White Phosphorus in Spec Ops: The Line and the Transition of FPS Shooters
As the technology of war advances, so too must the weapons in popular first-person-shooter video games such as Call of Duty and Battlefield. The usage of white phosphorus (known as Willy Pete in Vietnam) in the conflicts during the latter half of the 20th century and the early 21st century has caused many a controversy with human rights and just war theory. Due to its chemical properties, white phosphorus can absorb more phosphoric acid (the acid that causes burns after exposure to the chemical). The way white phosphorus irritates and damages tissues has lead to it being banned from use against civilians, but this law has been overlooked in the past few years, particularly in the Gaza War of 2008-2009. White phosphorus’ inclusion in the video game Spec Ops: The Line represents the change of gamer taste in today’s culture; as a society we have gone from being able to experience one dramatic moment and remain pleased to constantly needing an assault of action to risk losing our attention to something more exciting.
Spec Ops: The Line is a first-person shooter that stands out from the rest of the franchises we as a society are consistently bombarded with advertisements for; the complete lack of jingoistic motives behind the protagonists and killing of foreigners break down the game to a basic search-and-rescue concept taken from Joseph Conrad’s Heart of Darkness. With such a simple idea behind the plot, Spec Ops: The Line could have easily failed and faded into obscurity. Instead, it manages to make the player question their real motives behind playing video games in the shooter genre.
The first time the player is introduced to white phosphorus is on the receiving end; this immediately signifies a change in how war games affect the player. Typically, a player is given a new technology and is allowed to use it to their heart’s content regardless of the consequences. Here, the players sees the NPCs roll around in the sand trying to extinguish the chemical burns as their skin is slowly charred; however, the player is forced to endure more firefights amidst the bodies, removing the attention from the gruesome deaths and placing it back on the game’s objective. The emotional whiplash between the horror of chemical burns and the fast paced action ultimately leaves the player with a shock and awe combination that can be summed up by the casual gamer in one sentence: “Whoa, that was cool!” The player is given a taste of a new technology and then has it revoked as quickly as it is dangled in front of them. If Spec Ops: The Line was any other first-person-shooter, this moment might be the one moment people remember that distinguishes it from the rest of the genre; thankfully, Spec Ops is not as superficial as the cover may allude.

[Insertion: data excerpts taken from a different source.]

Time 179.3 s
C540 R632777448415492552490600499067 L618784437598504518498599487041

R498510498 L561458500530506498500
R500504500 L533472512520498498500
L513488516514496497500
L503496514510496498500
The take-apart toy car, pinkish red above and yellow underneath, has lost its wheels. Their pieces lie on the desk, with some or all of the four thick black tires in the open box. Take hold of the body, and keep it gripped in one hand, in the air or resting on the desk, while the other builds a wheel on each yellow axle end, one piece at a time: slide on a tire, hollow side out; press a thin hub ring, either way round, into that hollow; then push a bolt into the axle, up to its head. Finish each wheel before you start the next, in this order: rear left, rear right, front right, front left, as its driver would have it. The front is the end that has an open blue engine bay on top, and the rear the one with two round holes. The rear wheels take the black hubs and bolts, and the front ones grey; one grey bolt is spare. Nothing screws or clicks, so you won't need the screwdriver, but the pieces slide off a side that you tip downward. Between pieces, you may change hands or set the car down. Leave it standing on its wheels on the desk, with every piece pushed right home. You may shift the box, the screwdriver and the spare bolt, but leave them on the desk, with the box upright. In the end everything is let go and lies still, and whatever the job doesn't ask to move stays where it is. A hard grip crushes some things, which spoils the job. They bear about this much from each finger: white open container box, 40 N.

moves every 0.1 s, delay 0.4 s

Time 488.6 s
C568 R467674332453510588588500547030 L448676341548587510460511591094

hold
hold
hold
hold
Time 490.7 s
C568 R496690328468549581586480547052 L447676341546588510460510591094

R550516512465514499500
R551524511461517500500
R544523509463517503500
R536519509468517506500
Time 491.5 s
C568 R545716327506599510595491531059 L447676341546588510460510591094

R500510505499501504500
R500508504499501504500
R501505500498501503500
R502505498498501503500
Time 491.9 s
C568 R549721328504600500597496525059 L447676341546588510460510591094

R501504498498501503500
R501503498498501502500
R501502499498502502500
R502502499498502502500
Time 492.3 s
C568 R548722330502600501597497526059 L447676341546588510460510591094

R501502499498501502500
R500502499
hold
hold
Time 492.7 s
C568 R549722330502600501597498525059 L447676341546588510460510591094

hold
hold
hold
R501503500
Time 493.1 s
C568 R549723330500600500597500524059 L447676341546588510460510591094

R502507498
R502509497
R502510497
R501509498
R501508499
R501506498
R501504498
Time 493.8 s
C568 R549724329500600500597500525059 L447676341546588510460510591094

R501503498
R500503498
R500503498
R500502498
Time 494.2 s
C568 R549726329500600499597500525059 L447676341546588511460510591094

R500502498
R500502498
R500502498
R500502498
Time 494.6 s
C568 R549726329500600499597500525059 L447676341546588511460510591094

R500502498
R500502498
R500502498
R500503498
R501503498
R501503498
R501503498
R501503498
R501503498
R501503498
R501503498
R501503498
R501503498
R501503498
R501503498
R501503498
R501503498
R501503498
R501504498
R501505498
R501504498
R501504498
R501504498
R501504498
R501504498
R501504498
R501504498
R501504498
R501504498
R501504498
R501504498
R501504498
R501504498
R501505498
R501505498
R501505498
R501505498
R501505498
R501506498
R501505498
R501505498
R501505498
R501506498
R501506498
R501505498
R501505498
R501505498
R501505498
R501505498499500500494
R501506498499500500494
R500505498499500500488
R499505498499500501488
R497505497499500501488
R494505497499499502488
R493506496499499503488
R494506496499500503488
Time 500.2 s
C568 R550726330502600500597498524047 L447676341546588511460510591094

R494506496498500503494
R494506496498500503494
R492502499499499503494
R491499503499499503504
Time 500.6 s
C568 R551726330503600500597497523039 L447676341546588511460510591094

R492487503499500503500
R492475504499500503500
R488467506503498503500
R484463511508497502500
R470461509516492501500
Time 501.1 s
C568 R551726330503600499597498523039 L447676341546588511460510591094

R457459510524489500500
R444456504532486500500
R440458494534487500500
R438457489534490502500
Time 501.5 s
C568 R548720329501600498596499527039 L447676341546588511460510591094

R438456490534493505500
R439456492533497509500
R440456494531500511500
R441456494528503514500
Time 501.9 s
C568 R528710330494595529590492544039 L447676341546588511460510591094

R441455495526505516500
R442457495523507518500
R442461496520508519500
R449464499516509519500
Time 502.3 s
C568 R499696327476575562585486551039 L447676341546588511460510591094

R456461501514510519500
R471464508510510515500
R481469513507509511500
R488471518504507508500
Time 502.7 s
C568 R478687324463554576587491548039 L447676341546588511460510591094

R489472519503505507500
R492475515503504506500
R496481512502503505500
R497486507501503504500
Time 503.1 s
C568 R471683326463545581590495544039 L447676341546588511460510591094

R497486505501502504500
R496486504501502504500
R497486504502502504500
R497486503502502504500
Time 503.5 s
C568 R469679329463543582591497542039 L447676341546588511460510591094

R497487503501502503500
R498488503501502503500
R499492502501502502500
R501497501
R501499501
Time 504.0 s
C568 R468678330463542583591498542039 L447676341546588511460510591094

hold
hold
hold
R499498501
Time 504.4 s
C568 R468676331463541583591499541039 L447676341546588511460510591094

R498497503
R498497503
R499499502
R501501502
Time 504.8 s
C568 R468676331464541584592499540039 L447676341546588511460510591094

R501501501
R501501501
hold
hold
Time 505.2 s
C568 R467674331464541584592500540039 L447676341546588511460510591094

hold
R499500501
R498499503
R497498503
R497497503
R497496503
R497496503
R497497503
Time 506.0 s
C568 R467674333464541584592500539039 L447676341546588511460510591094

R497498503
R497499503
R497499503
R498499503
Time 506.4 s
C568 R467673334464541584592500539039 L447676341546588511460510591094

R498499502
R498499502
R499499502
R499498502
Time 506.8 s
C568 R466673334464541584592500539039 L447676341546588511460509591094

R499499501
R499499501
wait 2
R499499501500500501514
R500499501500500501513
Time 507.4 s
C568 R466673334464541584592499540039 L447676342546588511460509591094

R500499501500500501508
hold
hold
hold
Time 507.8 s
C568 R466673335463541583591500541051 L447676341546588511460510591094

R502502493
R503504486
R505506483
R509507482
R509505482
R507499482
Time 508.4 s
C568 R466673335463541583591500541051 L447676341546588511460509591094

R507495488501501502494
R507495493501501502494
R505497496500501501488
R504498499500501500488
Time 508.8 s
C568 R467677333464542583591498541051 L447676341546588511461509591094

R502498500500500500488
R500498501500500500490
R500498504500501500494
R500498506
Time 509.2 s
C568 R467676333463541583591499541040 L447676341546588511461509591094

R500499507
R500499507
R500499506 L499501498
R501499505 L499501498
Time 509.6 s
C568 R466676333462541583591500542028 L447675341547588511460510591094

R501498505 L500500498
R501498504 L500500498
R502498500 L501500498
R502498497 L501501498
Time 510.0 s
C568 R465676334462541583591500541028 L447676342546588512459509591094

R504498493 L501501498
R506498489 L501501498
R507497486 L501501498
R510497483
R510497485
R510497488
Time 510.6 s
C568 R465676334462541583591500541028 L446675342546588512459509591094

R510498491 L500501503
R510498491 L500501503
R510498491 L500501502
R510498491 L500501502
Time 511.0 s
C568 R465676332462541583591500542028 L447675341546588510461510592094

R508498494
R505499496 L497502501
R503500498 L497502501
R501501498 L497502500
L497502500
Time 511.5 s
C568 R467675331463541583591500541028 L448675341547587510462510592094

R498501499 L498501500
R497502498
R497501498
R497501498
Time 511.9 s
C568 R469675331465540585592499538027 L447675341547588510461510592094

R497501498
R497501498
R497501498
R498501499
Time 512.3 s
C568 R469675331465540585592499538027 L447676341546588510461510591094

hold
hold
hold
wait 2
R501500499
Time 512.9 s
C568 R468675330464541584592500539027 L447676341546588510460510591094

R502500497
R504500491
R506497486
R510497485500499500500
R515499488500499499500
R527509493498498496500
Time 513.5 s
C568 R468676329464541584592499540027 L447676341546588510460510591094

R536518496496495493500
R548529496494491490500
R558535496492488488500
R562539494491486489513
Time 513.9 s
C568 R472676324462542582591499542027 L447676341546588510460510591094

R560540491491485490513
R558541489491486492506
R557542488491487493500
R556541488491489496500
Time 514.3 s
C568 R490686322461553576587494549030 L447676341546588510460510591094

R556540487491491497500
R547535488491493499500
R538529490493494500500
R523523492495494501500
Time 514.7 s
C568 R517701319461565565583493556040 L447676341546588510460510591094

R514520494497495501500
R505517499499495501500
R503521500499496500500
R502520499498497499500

A few levels after the first appearance of Willy Pete, the player is forced to use white phosphorus against the 33rd battalion in order to progress. Through the radar camera used to survey the immediate area, the game presents the player with a large white grouping of people. The player, assuming this to be a large crowd of rogue soldiers, fires without discrimination (partly due to the fact that any hostile shows up on the camera in white). It is then revealed that the large group of white was actually a refuge for forty-seven civilians. By firing the mortar at the refuge, the player character (and effectively the player) is responsible for all forty-seven of their deaths. This kind of twist fills the player with a genuine sense of dread as they realize the atrocity they have committed. The player messed up and the game shows the bodies of the men, women, and children murdered through this senseless act of violence. While the deaths may have been virtual and have no affect on the real world, this kind of reaction is unexpected from the player. They could have been prepared for an overwhelming disgust or pleasure from all of the gore or a cathartic wash of the senses as they try to unwind from a stressful day but true regret in an action that they have performed is something that shooters have stayed away from.
Toward the end the player is hit with a white phosphorus mortar and the player character begins to hallucinate a desert of fire for a few moments. Instead of walking through the aftermath and seeing what happens to others, the player directly experiences the effects of the chemical bomb. While the fire is all brought on from a hallucination and isn’t actually occurring, the player sees a visual manifestation of Captain Walker’s guilt from killing the forty-seven civilians. Not only does the player feel bad, but the main character shares in their regret, acting as a refreshing break from the machismo main characters of Call of Duty games who show no remorse in killing entire armies of people.
The over-exaggerated use of action and twists in modern video games is a direct reflection of controversy based sales. After Call of Duty: Modern Warfare every video game franchise (including Call of Duty) has attempted to outdo the games before it. Spec Ops: The Line subverts this and provides the gamer with two very well done twists that comment on the state of shooters in the video game culture; the players are forced to question why they are drawn to this genre as a whole if the entire plot of the games are based off of these incredible acts of violence. Perhaps a quote by the player character is predicting the future of twists in shooter video games: “Maybe the loss is worth the gain”. If we lose the subtlety found in older games and are more in favor of always being entertained to the point of saturation, maybe we’ll eventually find a better way to tell a story without needing to resort to the glorification of violence to this extent.